Cyclooxygenase (COX), officially known as prostaglandin-endoperoxide synthase (PTGS), is an enzyme that is responsible for formation of important biological mediators called prostanoids, including prostaglandins, prostacyclin and thromboxane. Pharmacological inhibition of COX can provide relief from the symptoms of inflammation and pain. Drugs, like Aspirin, that inhibit cyclooxygenase activity have been available to the public for about 100 years. Two cyclooxygenase isoforms have been identified and are referred to as COX-1 and COX-2. Under many circumstances the COX-1 enzyme is produced constitutively (i.e., gastric mucosa) whereas COX-2 is inducible (i.e., sites of inflammation). Non-steroidal anti-inflammatory drugs (NSAID), such as aspirin and ibuprofen, exert their effects through inhibition of COX. The main COX inhibitors are the non-steroidal anti-inflammatory drugs (NSAIDs).
Acetaminophen (paracetamol) is a selective cyclooxygenase-2 (COX-2) inhibitor with an IC50 of 25.8 μM; is a widely used antipyretic and analgesic drug.
Ibuprofen (Motrin) is an anti-inflammatory inhibitor targeting COX-1 and COX-2, of which is used for pain relief, fever reduction and for reducing swelling.
NS-398 is a COX-2 inhibitor. The COX-1 activity is completely unaffected by 100 μM NS-398, whereas the COX-2 activity was concentration-dependently inhibited, the IC50 value being 3.8 μM.
Rofecoxib(MK 966) is a potent inhibitor of the COX-2-dependent production of PGE2 in human osteosarcoma cells (IC50= 26±10 nM) and Chinese hamster ovary cells expressing human COX-2 (IC50=18±7 nM).
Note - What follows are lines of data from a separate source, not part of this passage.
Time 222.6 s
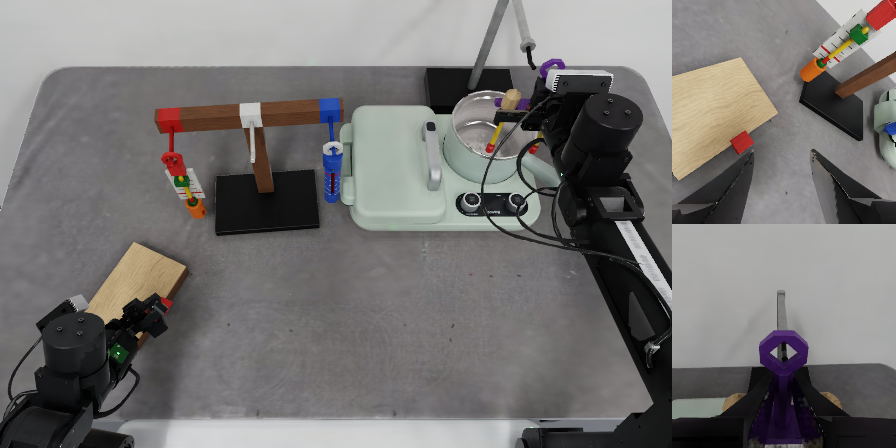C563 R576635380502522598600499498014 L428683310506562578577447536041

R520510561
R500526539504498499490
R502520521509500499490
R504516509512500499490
Iguratimod(T-614) is a selective inhibitor of cyclo-oxygenase-2 (COX-2), and inhibits the production of interleukin-1 (IL-1), IL-6, IL-8 and tumour necrosis factor.
Sulindac (Clinoril) is a non-steroidal anti-inflammatory agent of the arylalkanoic acid class; it is thought to act on enzymes COX-1 and COX-2, inhibiting prostaglandin synthesis.